In 2012, the California ISP Sonic.net CEO told TorrentFreak that his ISP will not be participating in the Copyright Alert System, saying that ISPs are not equipped to police the actions of individuals, and that the MPAA and RIAA have not invited small, independent ISPs to participate. Similarly a representative of Cox Communications told TorrentFreak that they "have decided not to participate for internal reasons". Before the CAS' launch, concern existed that data collected for the CAS would be used for more than just the stated "educational" purposes. In the first draft of the CCI's memorandum of understanding, it was stated that upon that ISPs would be responsible for providing information collected under the CAS program to Content Owners "if it elects to initiate a legal action against the subscriber".

The final agreed memorandum of understanding replaced the term "legal action" with "copyright infringement action". [footnote 12 – MOU Art 4 g iv.] Two months after the CAS's implementation, Verizon was subpoenaed to provide a third party plaintiff with information on its users which it recorded for CAS purposes. The plaintiff, Malibu Media argued that "DMCA notices and six strike alerts are relevant because these notices may prove a pattern of infringement and/or notice that infringement is occurring could be used to show a pattern of infringing behaviour". The Northern District Court of Texas agreed and compelled Verizon to give Malibu Media this information. With this information, Malibu Media was able to successfully litigate the first BitTorrent copyright infringement case in American legal history which concluded with a verdict.

===Open wireless networks===
Tech law professor Derek Bambauer of the University of Arizona, told Ars Technica that the Copyright Alert System "is fundamentally flawed". Bambauer says that injustice could result in the case where a user legally downloaded an entire work under the doctrine of fair use, but the CAS still treated the user as an infringer.

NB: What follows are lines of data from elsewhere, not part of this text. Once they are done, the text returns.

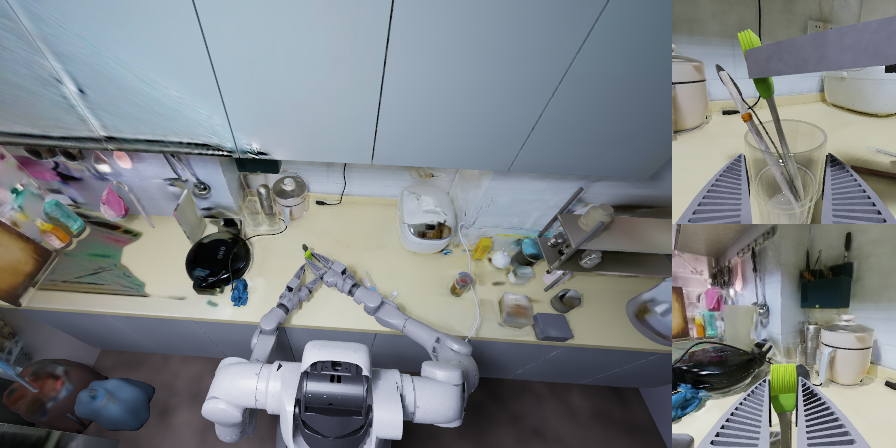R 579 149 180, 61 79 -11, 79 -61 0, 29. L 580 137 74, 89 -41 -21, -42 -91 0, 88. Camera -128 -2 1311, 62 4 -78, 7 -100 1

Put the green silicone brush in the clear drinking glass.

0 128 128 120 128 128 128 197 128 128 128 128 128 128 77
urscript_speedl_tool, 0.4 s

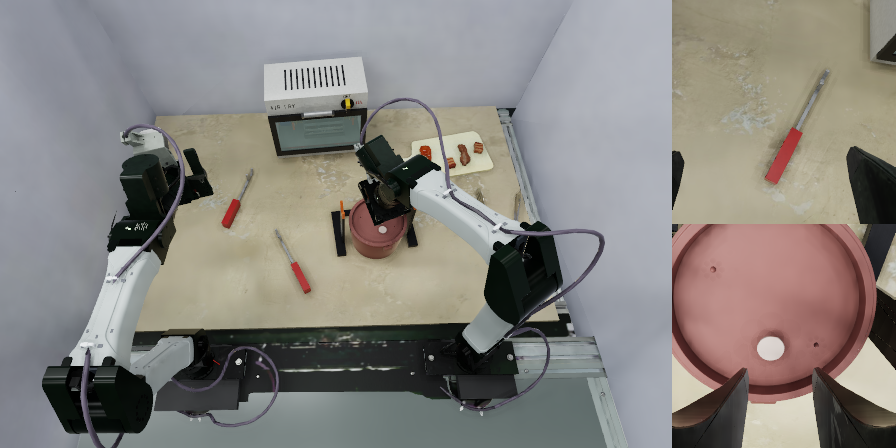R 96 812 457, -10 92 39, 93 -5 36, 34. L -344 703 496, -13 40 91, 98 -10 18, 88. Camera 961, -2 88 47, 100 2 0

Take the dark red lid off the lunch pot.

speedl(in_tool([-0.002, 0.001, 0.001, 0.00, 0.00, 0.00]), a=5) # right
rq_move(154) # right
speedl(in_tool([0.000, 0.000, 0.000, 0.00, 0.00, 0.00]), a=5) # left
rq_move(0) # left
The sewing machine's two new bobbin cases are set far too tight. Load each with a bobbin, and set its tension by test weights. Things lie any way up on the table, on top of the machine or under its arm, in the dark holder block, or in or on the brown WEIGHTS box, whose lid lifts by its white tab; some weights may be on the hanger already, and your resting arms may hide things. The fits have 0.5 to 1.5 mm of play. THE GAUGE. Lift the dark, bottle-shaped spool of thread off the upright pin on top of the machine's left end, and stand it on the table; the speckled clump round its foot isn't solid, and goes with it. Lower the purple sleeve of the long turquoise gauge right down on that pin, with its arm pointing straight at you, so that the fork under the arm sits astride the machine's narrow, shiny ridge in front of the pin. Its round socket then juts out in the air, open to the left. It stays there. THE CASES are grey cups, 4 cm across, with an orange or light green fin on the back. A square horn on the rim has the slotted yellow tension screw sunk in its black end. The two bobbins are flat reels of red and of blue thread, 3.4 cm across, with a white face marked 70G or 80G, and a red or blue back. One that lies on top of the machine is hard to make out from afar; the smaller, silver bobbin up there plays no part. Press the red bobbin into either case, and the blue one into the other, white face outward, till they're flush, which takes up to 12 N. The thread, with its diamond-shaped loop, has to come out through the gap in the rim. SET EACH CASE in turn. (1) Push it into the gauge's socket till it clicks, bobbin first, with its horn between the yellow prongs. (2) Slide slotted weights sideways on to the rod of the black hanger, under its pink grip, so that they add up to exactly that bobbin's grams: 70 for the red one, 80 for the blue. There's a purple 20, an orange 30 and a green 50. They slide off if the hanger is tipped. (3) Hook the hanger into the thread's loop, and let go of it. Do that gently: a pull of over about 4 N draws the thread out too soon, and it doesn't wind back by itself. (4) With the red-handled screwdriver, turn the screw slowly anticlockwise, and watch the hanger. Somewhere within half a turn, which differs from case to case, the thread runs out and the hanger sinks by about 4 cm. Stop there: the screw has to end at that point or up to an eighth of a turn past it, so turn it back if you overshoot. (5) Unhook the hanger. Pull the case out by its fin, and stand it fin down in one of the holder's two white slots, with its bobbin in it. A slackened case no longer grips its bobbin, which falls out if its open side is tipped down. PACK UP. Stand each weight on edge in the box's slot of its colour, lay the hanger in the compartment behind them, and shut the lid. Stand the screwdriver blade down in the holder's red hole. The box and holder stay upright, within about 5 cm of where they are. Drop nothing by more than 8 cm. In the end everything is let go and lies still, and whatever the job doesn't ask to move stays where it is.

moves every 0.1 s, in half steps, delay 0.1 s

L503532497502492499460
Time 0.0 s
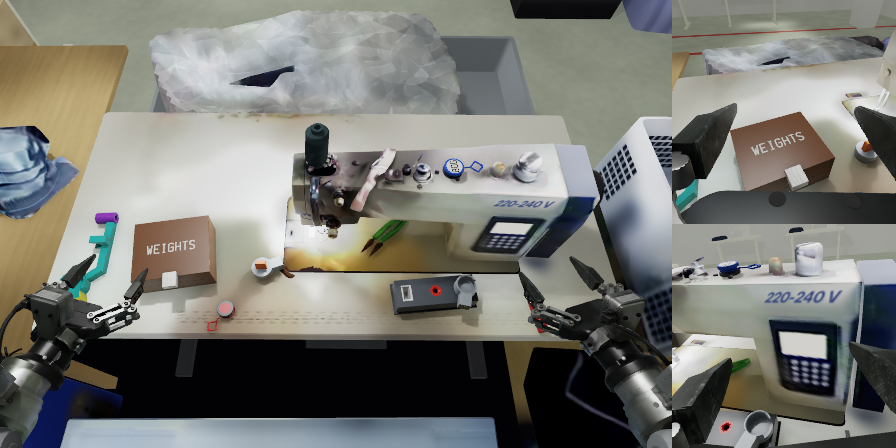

The EFF said that the CAS will hinder the Open Wireless Movement's goals. Jill Lesser, executive director of the Center for Copyright Information, said that the CAS will affect small businesses that use a residential connection for open Wi-Fi: "Depending on the type of Internet service they subscribe to, very small businesses like a home-office or a local real estate office may have an Internet connection that is similar from a network perspective to a residential connection... The practical result is that if an employee of the small business, or someone using an open Wi-Fi connection at the business, engages in infringing activity the primary account owner would receive alerts".

===Effects since implementation===

Distribution of the number of copyright alerts received by accounts during the first ten months of implementation of the Copyright Alert System.

According to Jill Lesser, the executive director of the CCI, the CAS's first year was successful as the CAS is "intended to be education based". Lesser indicated that changes for 2014 might include expanding the program to more Internet service providers and also start including other forms of copyrighted media, such as software. In the first year of the CAS's existence, US traffic to The Pirate Bay increased by 31 percent.

In June 2013 Warner Brothers Studios began sending warning to users whose internet service was provided by an entity other than one of the five ISP partners of the CCI. In August, Variety revealed that engineers at Comcast and NBC Universal were developing technology designed to recognize the illegal downloading of copyrighted material by its users and launch a pop-up window with links to legal access to such content. This was not a CCI-backed initiative, but rather was viewed as a potential supplement to the CAS as Comcast had begun approaching other content owners and ISPs to explore the concept with them.

In the CAS's first year, Comcast, the nation's largest ISP, sent out 625,000 warnings to its users. Largely seen as another supplement to the CAS, in September 2013, AT&T applied for a patent for technology that would allow the company to "prevent bandwidth abuse" by tracking the content its users are sharing via BitTorrent and other P2P networks in order to charge its users for excessive bandwidth use.